Les cases du village semblaient serrer plus fort leurs enclos ainsi que des pagnes autour des tailles des femmes pour se tenir plus chaud.

— Combien as-tu vendu le chameau, fils ? s’informa Mor-le-Vieux. Où en est le prix ?

— Le prix est dans la cour, père. Je l’ai vendu pour un fagot d’épineux.

— Contre un fagot d’épineux ? ? ? s’ahurit Mor-le-Vieux.

— Oui, père, un fagot de bois mort. J’ai vendu ton chameau au seul acheteur qui m’a offert son prix en y ajoutant « avec de la chance » comme tu me l’avais demandé.

— Notre misère ne peut être plus grande, avec l’aide de Dieu, car elle semble avoir atteint ses limites, se résigna Mor-le-Vieux. Le feu se meurt, mon fils ; ton fagot est donc le bienvenu. Porte-nous quelques brindilles.

Barane alla chercher une brassée de bois mort.

Il cassa deux brindilles et attisa les braises mourantes.

Le bois gémit et craqua. Une flambée s’éleva en même temps que les cris que poussèrent Mor-le-Vieux et ses deux filles : « J’y vois ! J’y vois ! J’y vois ! ! ! »

Mor-le-Vieux prit une brindille. Penda prit une brindille. Faty prit une brindille.
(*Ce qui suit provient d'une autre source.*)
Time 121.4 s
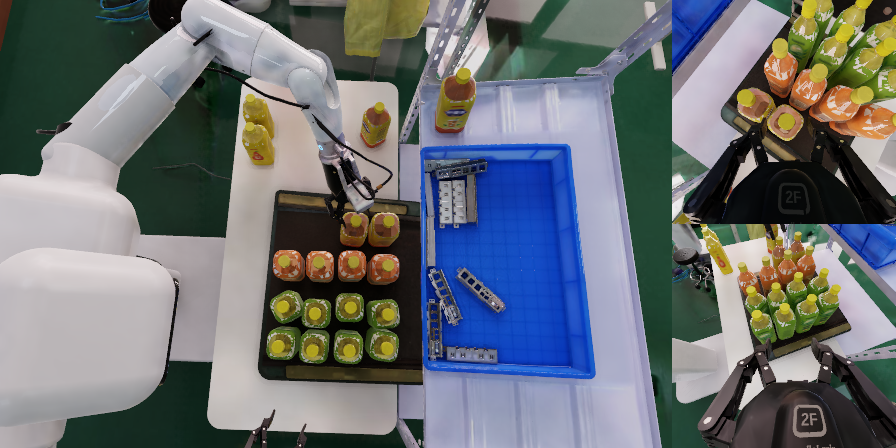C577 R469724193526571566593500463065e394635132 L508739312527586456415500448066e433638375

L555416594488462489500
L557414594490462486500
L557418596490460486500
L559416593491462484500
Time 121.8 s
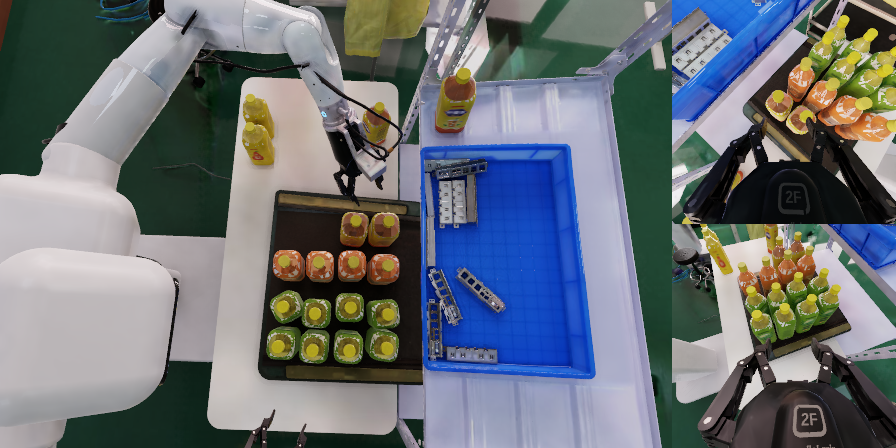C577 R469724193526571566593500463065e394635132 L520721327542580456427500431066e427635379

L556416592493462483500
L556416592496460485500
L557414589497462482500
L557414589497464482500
Le père et les sœurs de Barane allumèrent les brindilles au foyer flambant et rougeoyant et les approchèrent de leurs yeux qui renaissaient en effet à la lumière.

Ils y voyaient à nouveau.

La famille de Mor-le-Vieux n’attendit pas la tombée de la nuit pour crier la nouvelle à travers le village.

Et tous ceux du village, grands et petits, vieux et jeunes, hommes et femmes, vinrent, aveugles, tâtonnant de leurs cannes ou bras tendus dans la demeure de Mor-le-Vieux et s’en retournèrent chez eux ayant recouvré la vue après avoir allumé au foyer de Mor-le-Vieux et approché de leurs yeux morts une brindille du fagot d’acacia du Vieillard loqueteux.

Et chaque père de famille, chaque mère, tous les hommes et toutes les femmes apportèrent ce qu’ils avaient de plus cher et de plus beau à la famille de Mor-le-Vieux.

Mais pour conjurer le sort et éloigner à jamais de leurs demeures les esprits malfaisants, les habitants de Keur-N’Diatjar (le Village-de-ceux-qui-voient) débaptisèrent leur village et l’appelèrent N’Goumbe (Cécité).